Вернувшись на палубу, мы нашли Марину на носу, оживленно беседующей с Хорхе. На мое предложение сфотографировать их, оба ответили с умеренным энтузиазмом, но я все-таки сделала несколько снимков, уж очень хорошо они смотрелись вместе. Потом попросила разрешения снять яхту и команду и отправилась на поиски удачных кадров. Я делала крупные планы снастей, канатов, лестниц — в последних отблесках солнца они смотрелись очень живописно. Спустившись в нижний трюм, нашла, где находилась команда, и сфотографировала их троих за столом с очень напряженными лицами. Поднявшись наверх, хотела попросить Марину сфотографировать, наконец, и меня, но столкнулась с Аланом.
— Мы повернули к берегу, через час-полтора будем в порту, — сообщил он.
Сердце мое томительно замерло, к горлу подступила тошнота. «Как, неужели скоро все кончится, мы расстанемся и больше ничего не будет?» Мне хотелось плакать. Видимо, мне не удалось скрыть мои чувства, и лицо выдало боль, которую я испытала при этом известии.
— Что с тобой? — взволнованно спросил он.
Ну как это объяснишь? Я застонала, наклонилась к ноге, чтобы как-то скрыть набежавшие слезы.
— Боюсь, повязку было рано снимать, — ответила я, растирая свою лодыжку.
— Я позову Марину, — предложил Алан.
Только этого сейчас не хватало!
— Не надо, — сказала я твердо, а затем добавила: — Ты же сам говорил, что у нее отпуск, а ей приходится работать. Не будем ей мешать. Моя нога вполне обойдется без медицинской помощи еще час.
На нервной почве я забыла главное правило в общении с Аланом — поменьше говорить. Весь день старалась помалкивать, а тут разболталась. Опомнившись, медленно развернулась и сильно, но изящно прихрамывая, двинулась по коридору в сторону каюты. Я сделала уже десяток шагов, а он меня еще не догнал! Тогда я застонала не от физических, а от душевных мук. Мне так хотелось, чтобы он был рядом, а я опять могла смотреть в его глаза, видеть, как уголки его губ чуть растягиваются в улыбке, мечтать о том, чтобы пальцами или губами коснуться его лица, и почувствовать тепло его дыхания. Я уже готова была обернуться и позвать Алана, когда услышала сзади шаги. Не в силах больше терпеть, я оглянулась: меня догоняла Марина.
— Ну что с тобой, актриса больших и малых академических театров? Все тебе неймется! Иди в каюту!

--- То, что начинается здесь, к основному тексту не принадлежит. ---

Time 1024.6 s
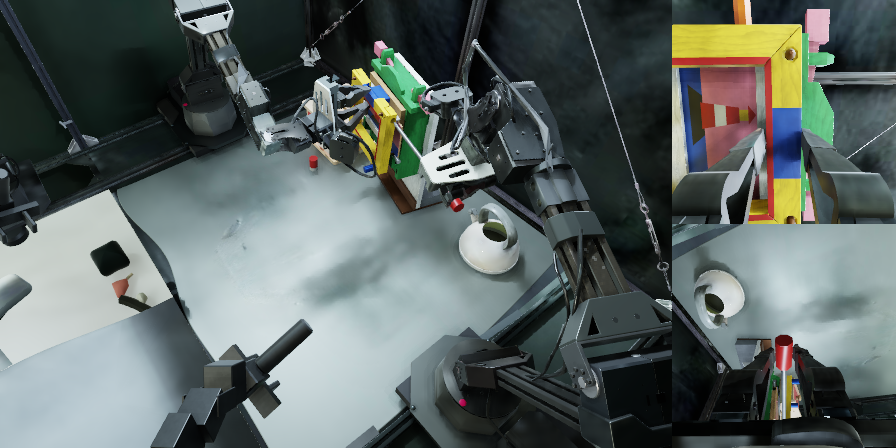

— Тебя Алан прислал? — Мой голос выдавал полный упадок духа.
— Да, можно сказать, вырвал меня из объятий Хорхе, напомнив про клятву Гиппократа! Что мне оставалось делать? Не рассказывать же всем, что ты у нас симулянт? — ворчала Марина, пока мы шли по коридору. — Шевели ногами и хватит хромать-то. А то я не успею, мне надо еще маяки местные изучить. Мы же обратно идем, ты знаешь? — спросила она, входя в каюту.
— А можно хоть не быстро плыть, а то времени совсем не осталось, — ныла я, задирая штанину.
— Хорхе мне обещал показать маневренность яхты. Попробую заставить его ходить кругами или восьмерками, ну это полчаса, не больше. У них же рабочее время кончается. Ну что ты делаешь? — завопила на меня Марина в раздражении. — Совсем на почве любви голову потеряла! Это не та нога! Хромаешь на левую, а бинтуешь правую? С тобой не только клятву Гиппократа, но и Уголовный кодекс приходится соблюдать, а то я задушила бы тебя бинтом в состоянии аффекта. И присяжные, будь они у нас, меня бы оправдали! — Она замолчала, подкрашивая губы.
— Если ты меня тут задушишь, то судить тебя будут в Испании, а у них есть присяжные? — спросила я уныло, заматывая теперь нужную ногу.
Марина порылась в своем дамском рюкзаке, извлекла с самого дна две пустые обертки из-под каких-то таблеток и бросила их на стол.
— Я тебе сейчас пришлю воды, — сказала она, удовлетворенно оглядывая себя в зеркало.
— Может, лучше вина? — ко мне постепенно возвращалась способность капризничать.
— После рома вино не пьют. А вода — чтобы таблетки запить, — Марина взялась за ручку двери.
— Но тут же таблеток нет! — удивилась я, ощупывая пустые бумажки.
— Тебе надо голову лечить, а не ногу! Зачем тебе таблетки? — и больше ничего не добавив, Марина оставила меня одну.